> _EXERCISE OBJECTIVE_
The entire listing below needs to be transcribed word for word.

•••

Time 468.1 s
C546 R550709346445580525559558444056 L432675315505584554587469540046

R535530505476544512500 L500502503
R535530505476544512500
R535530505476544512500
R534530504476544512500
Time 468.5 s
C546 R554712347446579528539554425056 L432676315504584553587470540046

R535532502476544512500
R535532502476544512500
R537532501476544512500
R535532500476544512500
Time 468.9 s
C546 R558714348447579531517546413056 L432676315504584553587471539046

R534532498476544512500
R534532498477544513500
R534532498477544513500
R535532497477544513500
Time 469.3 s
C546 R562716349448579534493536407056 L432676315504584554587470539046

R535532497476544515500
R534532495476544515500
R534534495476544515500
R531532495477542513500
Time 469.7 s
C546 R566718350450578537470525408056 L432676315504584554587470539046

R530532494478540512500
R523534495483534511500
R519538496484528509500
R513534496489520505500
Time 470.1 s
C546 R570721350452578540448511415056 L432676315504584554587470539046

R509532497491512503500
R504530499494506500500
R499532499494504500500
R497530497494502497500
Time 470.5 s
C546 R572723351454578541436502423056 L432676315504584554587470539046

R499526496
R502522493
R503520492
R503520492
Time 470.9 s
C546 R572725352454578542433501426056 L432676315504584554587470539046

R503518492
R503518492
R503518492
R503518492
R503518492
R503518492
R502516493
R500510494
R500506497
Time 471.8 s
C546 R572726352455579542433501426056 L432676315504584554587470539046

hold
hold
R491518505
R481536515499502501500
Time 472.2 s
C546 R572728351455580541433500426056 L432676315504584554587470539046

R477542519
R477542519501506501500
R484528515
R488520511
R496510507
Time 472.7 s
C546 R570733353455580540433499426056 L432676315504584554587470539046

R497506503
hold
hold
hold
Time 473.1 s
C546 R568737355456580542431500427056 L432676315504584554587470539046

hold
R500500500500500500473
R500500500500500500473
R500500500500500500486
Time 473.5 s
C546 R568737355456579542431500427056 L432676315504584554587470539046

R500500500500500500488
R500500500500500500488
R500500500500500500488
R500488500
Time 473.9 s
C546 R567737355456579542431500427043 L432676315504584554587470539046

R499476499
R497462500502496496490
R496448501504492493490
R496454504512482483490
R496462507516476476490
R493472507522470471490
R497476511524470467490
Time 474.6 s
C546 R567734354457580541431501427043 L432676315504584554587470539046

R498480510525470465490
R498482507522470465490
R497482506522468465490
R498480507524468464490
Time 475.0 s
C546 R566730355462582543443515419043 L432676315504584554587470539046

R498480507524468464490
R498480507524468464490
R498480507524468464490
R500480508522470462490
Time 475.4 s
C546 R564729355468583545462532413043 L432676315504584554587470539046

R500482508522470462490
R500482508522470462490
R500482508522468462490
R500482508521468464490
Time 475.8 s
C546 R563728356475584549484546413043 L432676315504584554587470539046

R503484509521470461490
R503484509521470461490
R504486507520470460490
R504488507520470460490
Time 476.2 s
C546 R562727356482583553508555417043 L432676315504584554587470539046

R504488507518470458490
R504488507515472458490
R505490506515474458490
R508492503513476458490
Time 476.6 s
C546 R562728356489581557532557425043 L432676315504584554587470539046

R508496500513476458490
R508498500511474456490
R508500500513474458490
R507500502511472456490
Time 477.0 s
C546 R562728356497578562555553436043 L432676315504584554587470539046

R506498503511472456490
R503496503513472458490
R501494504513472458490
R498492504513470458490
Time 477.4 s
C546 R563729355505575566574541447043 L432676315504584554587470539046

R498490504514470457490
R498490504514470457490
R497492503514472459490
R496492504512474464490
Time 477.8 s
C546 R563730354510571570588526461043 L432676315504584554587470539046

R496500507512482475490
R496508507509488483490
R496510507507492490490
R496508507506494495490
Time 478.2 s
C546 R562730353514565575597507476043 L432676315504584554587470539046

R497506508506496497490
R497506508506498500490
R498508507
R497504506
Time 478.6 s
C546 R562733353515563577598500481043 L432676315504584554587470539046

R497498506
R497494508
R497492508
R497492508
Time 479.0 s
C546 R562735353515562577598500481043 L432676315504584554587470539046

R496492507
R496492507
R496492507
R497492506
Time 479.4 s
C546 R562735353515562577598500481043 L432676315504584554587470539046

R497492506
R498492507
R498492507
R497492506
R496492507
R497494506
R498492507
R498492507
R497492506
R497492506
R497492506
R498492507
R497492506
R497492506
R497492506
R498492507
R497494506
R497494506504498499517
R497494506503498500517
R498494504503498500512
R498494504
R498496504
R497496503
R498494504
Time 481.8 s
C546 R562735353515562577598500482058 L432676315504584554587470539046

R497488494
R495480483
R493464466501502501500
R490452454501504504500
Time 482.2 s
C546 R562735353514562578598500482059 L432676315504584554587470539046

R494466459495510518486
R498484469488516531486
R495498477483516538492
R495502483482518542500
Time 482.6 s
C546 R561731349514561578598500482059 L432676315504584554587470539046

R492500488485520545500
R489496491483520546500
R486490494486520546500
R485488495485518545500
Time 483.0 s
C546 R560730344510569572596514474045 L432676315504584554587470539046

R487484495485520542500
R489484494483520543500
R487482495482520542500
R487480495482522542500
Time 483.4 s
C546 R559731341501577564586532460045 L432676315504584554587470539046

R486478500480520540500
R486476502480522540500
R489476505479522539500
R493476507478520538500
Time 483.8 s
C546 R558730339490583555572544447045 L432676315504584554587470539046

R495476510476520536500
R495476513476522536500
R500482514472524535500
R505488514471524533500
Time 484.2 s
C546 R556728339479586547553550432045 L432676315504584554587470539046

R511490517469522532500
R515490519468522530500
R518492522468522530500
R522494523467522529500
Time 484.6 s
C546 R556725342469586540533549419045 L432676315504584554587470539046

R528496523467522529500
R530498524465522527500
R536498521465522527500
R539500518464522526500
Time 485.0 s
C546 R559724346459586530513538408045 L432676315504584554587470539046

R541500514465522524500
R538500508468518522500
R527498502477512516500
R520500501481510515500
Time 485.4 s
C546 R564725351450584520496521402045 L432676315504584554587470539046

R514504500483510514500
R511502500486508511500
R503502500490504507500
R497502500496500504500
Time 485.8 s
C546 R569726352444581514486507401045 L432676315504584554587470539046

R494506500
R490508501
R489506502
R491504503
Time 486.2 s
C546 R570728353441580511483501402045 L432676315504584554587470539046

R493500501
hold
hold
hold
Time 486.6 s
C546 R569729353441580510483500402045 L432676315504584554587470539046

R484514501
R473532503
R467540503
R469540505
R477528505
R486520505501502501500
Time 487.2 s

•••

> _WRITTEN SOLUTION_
Time 468.1 s
C546 R550709346445580525559558444056 L432675315505584554587469540046

R535530505476544512500 L500502503
R535530505476544512500
R535530505476544512500
R534530504476544512500
Time 468.5 s
C546 R554712347446579528539554425056 L432676315504584553587470540046

R535532502476544512500
R535532502476544512500
R537532501476544512500
R535532500476544512500
Time 468.9 s
C546 R558714348447579531517546413056 L432676315504584553587471539046

R534532498476544512500
R534532498477544513500
R534532498477544513500
R535532497477544513500
Time 469.3 s
C546 R562716349448579534493536407056 L432676315504584554587470539046

R535532497476544515500
R534532495476544515500
R534534495476544515500
R531532495477542513500
Time 469.7 s
C546 R566718350450578537470525408056 L432676315504584554587470539046

R530532494478540512500
R523534495483534511500
R519538496484528509500
R513534496489520505500
Time 470.1 s
C546 R570721350452578540448511415056 L432676315504584554587470539046

R509532497491512503500
R504530499494506500500
R499532499494504500500
R497530497494502497500
Time 470.5 s
C546 R572723351454578541436502423056 L432676315504584554587470539046

R499526496
R502522493
R503520492
R503520492
Time 470.9 s
C546 R572725352454578542433501426056 L432676315504584554587470539046

R503518492
R503518492
R503518492
R503518492
R503518492
R503518492
R502516493
R500510494
R500506497
Time 471.8 s
C546 R572726352455579542433501426056 L432676315504584554587470539046

hold
hold
R491518505
R481536515499502501500
Time 472.2 s
C546 R572728351455580541433500426056 L432676315504584554587470539046

R477542519
R477542519501506501500
R484528515
R488520511
R496510507
Time 472.7 s
C546 R570733353455580540433499426056 L432676315504584554587470539046

R497506503
hold
hold
hold
Time 473.1 s
C546 R568737355456580542431500427056 L432676315504584554587470539046

hold
R500500500500500500473
R500500500500500500473
R500500500500500500486
Time 473.5 s
C546 R568737355456579542431500427056 L432676315504584554587470539046

R500500500500500500488
R500500500500500500488
R500500500500500500488
R500488500
Time 473.9 s
C546 R567737355456579542431500427043 L432676315504584554587470539046

R499476499
R497462500502496496490
R496448501504492493490
R496454504512482483490
R496462507516476476490
R493472507522470471490
R497476511524470467490
Time 474.6 s
C546 R567734354457580541431501427043 L432676315504584554587470539046

R498480510525470465490
R498482507522470465490
R497482506522468465490
R498480507524468464490
Time 475.0 s
C546 R566730355462582543443515419043 L432676315504584554587470539046

R498480507524468464490
R498480507524468464490
R498480507524468464490
R500480508522470462490
Time 475.4 s
C546 R564729355468583545462532413043 L432676315504584554587470539046

R500482508522470462490
R500482508522470462490
R500482508522468462490
R500482508521468464490
Time 475.8 s
C546 R563728356475584549484546413043 L432676315504584554587470539046

R503484509521470461490
R503484509521470461490
R504486507520470460490
R504488507520470460490
Time 476.2 s
C546 R562727356482583553508555417043 L432676315504584554587470539046

R504488507518470458490
R504488507515472458490
R505490506515474458490
R508492503513476458490
Time 476.6 s
C546 R562728356489581557532557425043 L432676315504584554587470539046

R508496500513476458490
R508498500511474456490
R508500500513474458490
R507500502511472456490
Time 477.0 s
C546 R562728356497578562555553436043 L432676315504584554587470539046

R506498503511472456490
R503496503513472458490
R501494504513472458490
R498492504513470458490
Time 477.4 s
C546 R563729355505575566574541447043 L432676315504584554587470539046

R498490504514470457490
R498490504514470457490
R497492503514472459490
R496492504512474464490
Time 477.8 s
C546 R563730354510571570588526461043 L432676315504584554587470539046

R496500507512482475490
R496508507509488483490
R496510507507492490490
R496508507506494495490
Time 478.2 s
C546 R562730353514565575597507476043 L432676315504584554587470539046

R497506508506496497490
R497506508506498500490
R498508507
R497504506
Time 478.6 s
C546 R562733353515563577598500481043 L432676315504584554587470539046

R497498506
R497494508
R497492508
R497492508
Time 479.0 s
C546 R562735353515562577598500481043 L432676315504584554587470539046

R496492507
R496492507
R496492507
R497492506
Time 479.4 s
C546 R562735353515562577598500481043 L432676315504584554587470539046

R497492506
R498492507
R498492507
R497492506
R496492507
R497494506
R498492507
R498492507
R497492506
R497492506
R497492506
R498492507
R497492506
R497492506
R497492506
R498492507
R497494506
R497494506504498499517
R497494506503498500517
R498494504503498500512
R498494504
R498496504
R497496503
R498494504
Time 481.8 s
C546 R562735353515562577598500482058 L432676315504584554587470539046

R497488494
R495480483
R493464466501502501500
R490452454501504504500
Time 482.2 s
C546 R562735353514562578598500482059 L432676315504584554587470539046

R494466459495510518486
R498484469488516531486
R495498477483516538492
R495502483482518542500
Time 482.6 s
C546 R561731349514561578598500482059 L432676315504584554587470539046

R492500488485520545500
R489496491483520546500
R486490494486520546500
R485488495485518545500
Time 483.0 s
C546 R560730344510569572596514474045 L432676315504584554587470539046

R487484495485520542500
R489484494483520543500
R487482495482520542500
R487480495482522542500
Time 483.4 s
C546 R559731341501577564586532460045 L432676315504584554587470539046

R486478500480520540500
R486476502480522540500
R489476505479522539500
R493476507478520538500
Time 483.8 s
C546 R558730339490583555572544447045 L432676315504584554587470539046

R495476510476520536500
R495476513476522536500
R500482514472524535500
R505488514471524533500
Time 484.2 s
C546 R556728339479586547553550432045 L432676315504584554587470539046

R511490517469522532500
R515490519468522530500
R518492522468522530500
R522494523467522529500
Time 484.6 s
C546 R556725342469586540533549419045 L432676315504584554587470539046

R528496523467522529500
R530498524465522527500
R536498521465522527500
R539500518464522526500
Time 485.0 s
C546 R559724346459586530513538408045 L432676315504584554587470539046

R541500514465522524500
R538500508468518522500
R527498502477512516500
R520500501481510515500
Time 485.4 s
C546 R564725351450584520496521402045 L432676315504584554587470539046

R514504500483510514500
R511502500486508511500
R503502500490504507500
R497502500496500504500
Time 485.8 s
C546 R569726352444581514486507401045 L432676315504584554587470539046

R494506500
R490508501
R489506502
R491504503
Time 486.2 s
C546 R570728353441580511483501402045 L432676315504584554587470539046

R493500501
hold
hold
hold
Time 486.6 s
C546 R569729353441580510483500402045 L432676315504584554587470539046

R484514501
R473532503
R467540503
R469540505
R477528505
R486520505501502501500
Time 487.2 s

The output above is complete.